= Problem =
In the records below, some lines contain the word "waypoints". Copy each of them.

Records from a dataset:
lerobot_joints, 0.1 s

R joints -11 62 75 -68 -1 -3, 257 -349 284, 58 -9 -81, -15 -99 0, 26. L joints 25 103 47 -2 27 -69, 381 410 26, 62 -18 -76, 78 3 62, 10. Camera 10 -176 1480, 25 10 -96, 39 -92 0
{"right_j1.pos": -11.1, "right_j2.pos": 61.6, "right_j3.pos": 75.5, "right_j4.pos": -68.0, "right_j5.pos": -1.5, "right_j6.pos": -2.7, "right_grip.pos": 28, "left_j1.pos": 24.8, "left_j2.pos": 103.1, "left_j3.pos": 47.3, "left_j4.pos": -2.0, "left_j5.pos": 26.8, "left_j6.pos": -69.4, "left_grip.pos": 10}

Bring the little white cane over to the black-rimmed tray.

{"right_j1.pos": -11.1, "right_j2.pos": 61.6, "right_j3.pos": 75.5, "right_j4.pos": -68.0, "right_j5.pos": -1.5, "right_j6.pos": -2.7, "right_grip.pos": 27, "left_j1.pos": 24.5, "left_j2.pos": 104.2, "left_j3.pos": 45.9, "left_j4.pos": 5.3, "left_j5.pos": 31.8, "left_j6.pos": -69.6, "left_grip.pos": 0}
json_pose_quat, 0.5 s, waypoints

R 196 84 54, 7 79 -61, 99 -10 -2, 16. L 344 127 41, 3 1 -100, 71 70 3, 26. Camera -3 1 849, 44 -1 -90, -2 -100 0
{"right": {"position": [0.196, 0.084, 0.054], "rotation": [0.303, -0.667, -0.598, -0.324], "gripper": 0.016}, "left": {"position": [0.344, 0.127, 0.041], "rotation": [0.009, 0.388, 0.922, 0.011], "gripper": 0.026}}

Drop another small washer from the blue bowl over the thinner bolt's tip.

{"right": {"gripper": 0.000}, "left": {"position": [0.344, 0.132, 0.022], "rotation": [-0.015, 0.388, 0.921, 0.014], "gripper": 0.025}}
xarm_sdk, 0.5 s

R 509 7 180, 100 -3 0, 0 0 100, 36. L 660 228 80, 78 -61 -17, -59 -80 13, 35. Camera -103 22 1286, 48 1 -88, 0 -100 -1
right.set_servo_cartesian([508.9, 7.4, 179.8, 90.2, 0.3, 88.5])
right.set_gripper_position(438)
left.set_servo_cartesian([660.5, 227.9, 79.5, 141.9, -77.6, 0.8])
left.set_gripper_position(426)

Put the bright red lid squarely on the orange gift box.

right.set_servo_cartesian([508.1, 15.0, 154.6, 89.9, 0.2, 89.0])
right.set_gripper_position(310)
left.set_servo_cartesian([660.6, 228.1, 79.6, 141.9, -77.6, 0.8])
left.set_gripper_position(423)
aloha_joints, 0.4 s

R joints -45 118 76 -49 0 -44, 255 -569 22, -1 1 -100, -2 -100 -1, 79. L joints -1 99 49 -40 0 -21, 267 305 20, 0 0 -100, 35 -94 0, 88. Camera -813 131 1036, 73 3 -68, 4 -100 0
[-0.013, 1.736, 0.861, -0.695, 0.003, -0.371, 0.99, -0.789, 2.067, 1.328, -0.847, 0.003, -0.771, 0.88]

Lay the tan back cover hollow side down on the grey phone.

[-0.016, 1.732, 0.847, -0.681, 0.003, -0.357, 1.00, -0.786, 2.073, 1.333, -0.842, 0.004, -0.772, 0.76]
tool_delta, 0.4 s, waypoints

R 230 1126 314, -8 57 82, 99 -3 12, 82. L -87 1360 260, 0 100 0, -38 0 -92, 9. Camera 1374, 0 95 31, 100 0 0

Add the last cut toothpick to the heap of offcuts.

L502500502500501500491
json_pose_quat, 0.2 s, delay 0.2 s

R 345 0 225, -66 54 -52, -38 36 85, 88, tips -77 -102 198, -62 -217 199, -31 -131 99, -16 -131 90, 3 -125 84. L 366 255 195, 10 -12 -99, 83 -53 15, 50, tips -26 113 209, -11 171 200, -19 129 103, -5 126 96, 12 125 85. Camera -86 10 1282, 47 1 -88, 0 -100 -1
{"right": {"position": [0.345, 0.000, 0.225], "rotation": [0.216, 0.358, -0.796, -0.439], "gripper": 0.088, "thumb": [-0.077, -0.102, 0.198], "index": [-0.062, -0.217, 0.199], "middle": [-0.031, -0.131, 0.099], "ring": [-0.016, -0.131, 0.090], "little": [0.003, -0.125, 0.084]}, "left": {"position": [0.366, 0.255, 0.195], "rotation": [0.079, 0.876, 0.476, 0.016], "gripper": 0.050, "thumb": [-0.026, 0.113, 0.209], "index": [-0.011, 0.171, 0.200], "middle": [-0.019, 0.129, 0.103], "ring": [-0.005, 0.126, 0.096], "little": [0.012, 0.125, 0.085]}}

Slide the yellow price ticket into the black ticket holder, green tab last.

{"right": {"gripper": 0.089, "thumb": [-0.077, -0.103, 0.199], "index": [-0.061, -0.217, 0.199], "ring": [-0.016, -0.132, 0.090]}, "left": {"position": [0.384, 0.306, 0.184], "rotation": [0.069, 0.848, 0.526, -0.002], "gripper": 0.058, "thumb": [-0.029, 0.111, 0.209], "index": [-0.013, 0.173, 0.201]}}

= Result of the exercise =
json_pose_quat, 0.5 s, waypoints
tool_delta, 0.4 s, waypoints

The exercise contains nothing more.